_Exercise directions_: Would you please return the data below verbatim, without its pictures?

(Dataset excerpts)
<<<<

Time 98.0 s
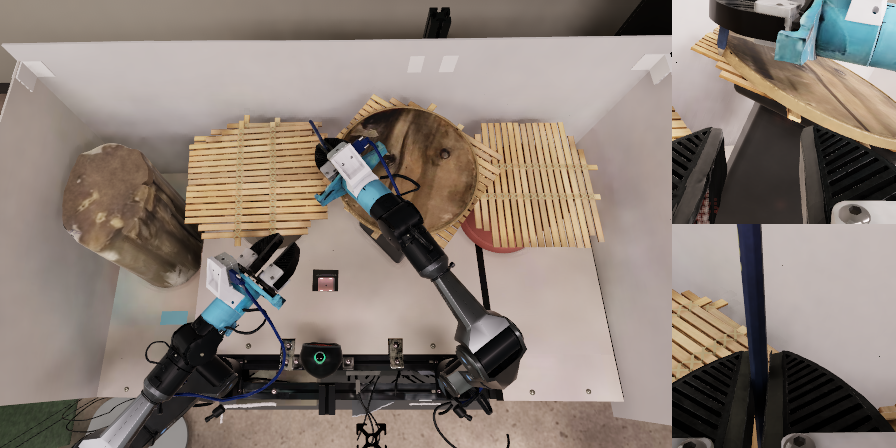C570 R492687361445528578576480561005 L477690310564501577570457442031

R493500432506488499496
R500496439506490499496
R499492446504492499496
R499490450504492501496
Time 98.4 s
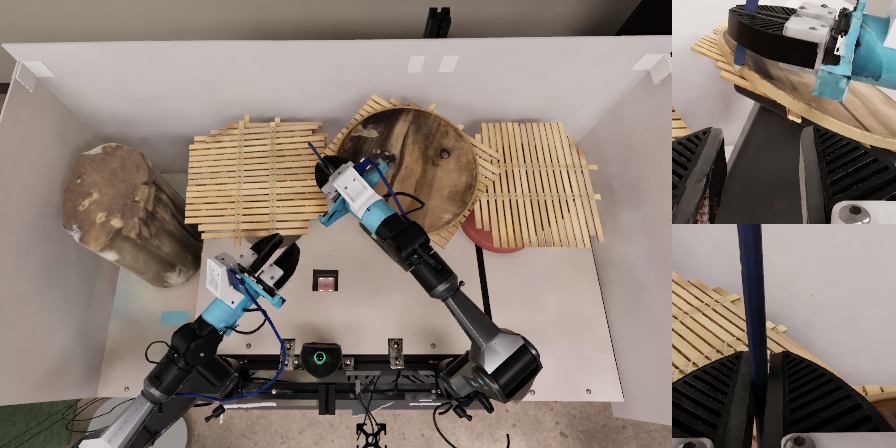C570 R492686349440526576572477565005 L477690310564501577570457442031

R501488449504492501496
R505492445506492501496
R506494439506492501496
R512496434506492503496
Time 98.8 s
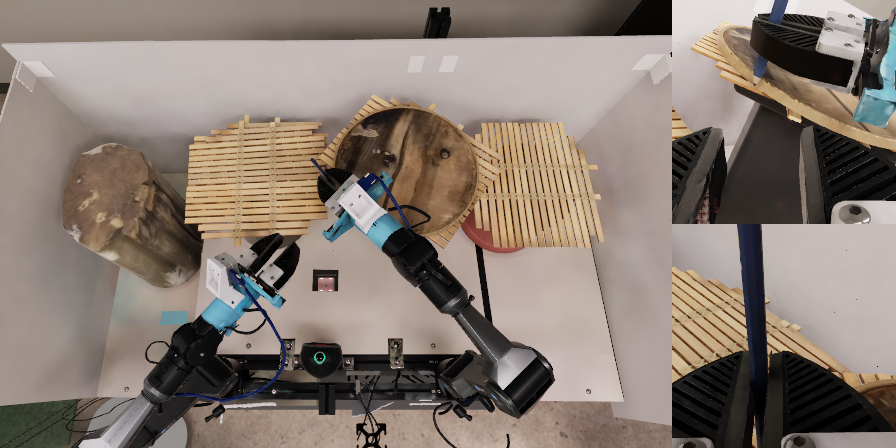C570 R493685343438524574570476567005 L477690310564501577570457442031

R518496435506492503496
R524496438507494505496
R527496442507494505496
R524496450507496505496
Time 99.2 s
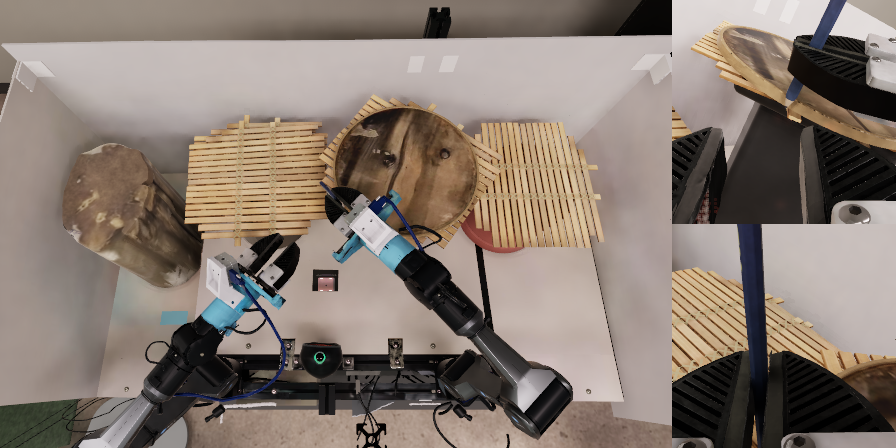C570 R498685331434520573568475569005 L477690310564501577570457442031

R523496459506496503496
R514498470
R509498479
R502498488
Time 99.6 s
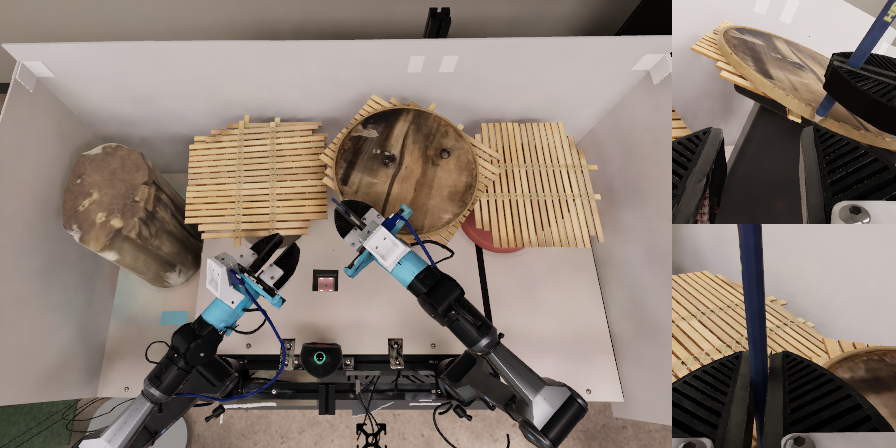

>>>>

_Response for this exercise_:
Time 98.0 s
C570 R492687361445528578576480561005 L477690310564501577570457442031

R493500432506488499496
R500496439506490499496
R499492446504492499496
R499490450504492501496
Time 98.4 s
C570 R492686349440526576572477565005 L477690310564501577570457442031

R501488449504492501496
R505492445506492501496
R506494439506492501496
R512496434506492503496
Time 98.8 s
C570 R493685343438524574570476567005 L477690310564501577570457442031

R518496435506492503496
R524496438507494505496
R527496442507494505496
R524496450507496505496
Time 99.2 s
C570 R498685331434520573568475569005 L477690310564501577570457442031

R523496459506496503496
R514498470
R509498479
R502498488
Time 99.6 s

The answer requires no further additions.